SECURITIES AND EXCHANGE COMMISSION
Washington, D.C. 20549
Pursuant to Section 13 or 15 (d) of the Securities Act of 1934
Date of Report (Date of earliest event reported) May 17, 2010
CHUGACH ELECTRIC ASSOCIATION, INC.
(Exact name of registrant as specified in its charter)
(Former name or former address, if changed since last report)
Check the appropriate box below if the Form 8-K filing is intended to simultaneously satisfy the filing obligation of the registrant under any of the following provisions:
Section 1 – Registrant’s Business and Operations
Item 1.01 – Entry into a Material Definitive Agreement
The Regulatory Commission of Alaska (RCA) approved the gas supply contract between Chugach Electric Association, Inc. (Chugach) and Marathon Alaska Production, LLC (MAP) effective May 17, 2010. The new contract will provide gas beginning April 1, 2011, terminating March 31, 2013. The contract has two extension options that can be exercised during the first year of the initial contract. MAP could extend the contract to December 31, 2013, by exercising the first contract extension option by March 31, 2011. The second contract extension option could be exercised by December 31, 2011, and would extend the contract through December 31, 2014. The total amount of gas under contract is estimated at 26 billion cubic feet (BCF) for the initial two year term of the contract with volumetric and delivery terms to be determined for each contract extension period that could provide up to an additional 16 BCF through December 31, 2014. The RCA also approved inclusion of all fuel (gas) and transportation costs related to the contract in the calculation of Chugach’s fuel and purchased power surcharge process.
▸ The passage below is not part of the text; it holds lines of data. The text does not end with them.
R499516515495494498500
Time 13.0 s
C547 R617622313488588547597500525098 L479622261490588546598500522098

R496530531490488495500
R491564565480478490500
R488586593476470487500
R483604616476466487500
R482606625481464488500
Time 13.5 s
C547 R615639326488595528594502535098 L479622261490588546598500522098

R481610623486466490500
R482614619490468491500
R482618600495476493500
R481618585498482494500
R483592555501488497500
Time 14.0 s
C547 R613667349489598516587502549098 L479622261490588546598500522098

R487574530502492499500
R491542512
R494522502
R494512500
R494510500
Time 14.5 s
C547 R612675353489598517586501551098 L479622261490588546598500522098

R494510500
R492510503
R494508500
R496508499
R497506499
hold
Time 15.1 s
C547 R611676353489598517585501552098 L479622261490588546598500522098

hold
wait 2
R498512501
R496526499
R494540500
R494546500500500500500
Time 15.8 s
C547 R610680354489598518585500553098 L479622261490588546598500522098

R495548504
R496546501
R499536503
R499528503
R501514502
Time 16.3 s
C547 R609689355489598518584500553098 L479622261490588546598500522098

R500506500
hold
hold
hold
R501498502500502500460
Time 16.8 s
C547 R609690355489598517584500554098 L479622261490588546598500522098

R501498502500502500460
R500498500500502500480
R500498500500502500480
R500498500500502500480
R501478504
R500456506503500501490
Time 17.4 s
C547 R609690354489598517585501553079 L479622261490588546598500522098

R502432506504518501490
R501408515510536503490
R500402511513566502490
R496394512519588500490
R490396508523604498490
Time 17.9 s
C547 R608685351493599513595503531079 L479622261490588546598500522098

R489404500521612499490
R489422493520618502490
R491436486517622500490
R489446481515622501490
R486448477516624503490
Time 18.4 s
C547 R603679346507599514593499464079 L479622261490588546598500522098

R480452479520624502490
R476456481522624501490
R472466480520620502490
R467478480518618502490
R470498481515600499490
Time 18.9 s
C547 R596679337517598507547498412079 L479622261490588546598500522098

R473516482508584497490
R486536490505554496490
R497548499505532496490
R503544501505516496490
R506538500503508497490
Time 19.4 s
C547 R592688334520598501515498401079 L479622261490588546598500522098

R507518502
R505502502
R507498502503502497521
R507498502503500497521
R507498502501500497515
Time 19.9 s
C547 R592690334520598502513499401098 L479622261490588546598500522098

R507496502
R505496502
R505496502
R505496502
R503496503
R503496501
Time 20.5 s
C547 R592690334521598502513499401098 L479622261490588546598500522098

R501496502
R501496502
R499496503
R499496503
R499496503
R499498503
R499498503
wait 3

The gas contract provides several different gas supply and deliverability periods over the term of the contract. “Period 1” supplies 30-38 million cubic feet (MMcf)/day of “Firm Gas,” plus up to 10 MMcf/day of “Firm Swing Gas,” and “Excess Gas” to the extent that Chugach requests it and MAP can provide it on an interruptible basis from the beginning of the contract (on or before April 1, 2011). Chugach also has the right, in “Period 1,” to sell and exchange gas, and make economy sales to manage the 30-38 MMcf/day range. “Period 1” ends the earlier of October 31, 2012 or when Chugach will be able to rely on the commercially available gas storage to meet its swing needs. “Period 2” is from the day after “Period 1” ends and through March 31, 2013, in which MAP will provide Chugach with 36-38 MMcf/day of “Firm Gas,” plus “Excess Gas” to the extent that Chugach requests it and MAP can provide it on an interruptible basis. Pursuant to the “2013 and 2014 Options,” to the extent that MAP has gas available for sale, MAP will supply Chugach’s “Unmet Requirements” for the remaining portion of 2013. The “2013 Option” runs April 1 through December 31, 2013 and “Option 2014” runs from January 1 through December 31, 2014.
Several components determine the price of gas sold by MAP to Chugach under the new contract. The contract price starts with a New York Mercantile Exchange (NYMEX) futures index price and varies due to the application of discounts and premiums according to the time period and the type of gas being delivered and the associated deliverability commitment, all of which are subject to an important price collar. The price collar bounds the price risk for both Chugach and MAP. The contract floor and ceiling prices that create the price collar vary during the term of the contract. In general, the collar prices increase over time to reflect the cost of inflation. A 5% discount, however, is applied to the price of gas when gas storage is available to represent the shift in gas storage cost to Chugach from MAP. The base price for “Firm Gas” is a simple average of prices in monthly NYMEX futures contracts for a given year as reported in Platts Gas. The “Firm Gas” price applies to about 99% of the total estimated gas contract volumes sold under the contract. MAP will provide “Firm Swing Gas” for the gas volumes (up to 10 MMcf per day) above the 38 MMcf/day “Firm Gas” commitment in “Period 1” of the contract until Chugach will be able to rely on the commercially available gas storage to meet its swing needs. A 25 percent premium is applied to the NYMEX “Calculated Price” to compensate MAP for the value of this extra deliverability commitment. The “Firm Swing Gas” price applies to about 1% of the total estimated gas contract volumes under the contract. Chugach may also request through the nominations process to buy gas in excess of 48 MMcf/day in “Period 1” of the contract and in excess of 38 MMcf/day for “Period 2” at a price that Chugach deems appropriate up to 125% of the NYMEX “Calculated Price.” MAP will have the option, but not the obligation, to sell such requested “Excess Gas” on an interruptible basis. The excess gas deliverability limit for the “2013 and 2014 Options” will be defined in 2011. Chugach estimates that the total “Excess Gas” to be purchased under the contract will be less than 1% of the total estimated gas contract volumes.
Item 9.01 – Financial Statements and Exhibits
Pursuant to the requirements of the Securities and Exchange Act of 1934, the registrant has duly caused this report to be signed on its behalf by the undersigned thereunto duly authorized.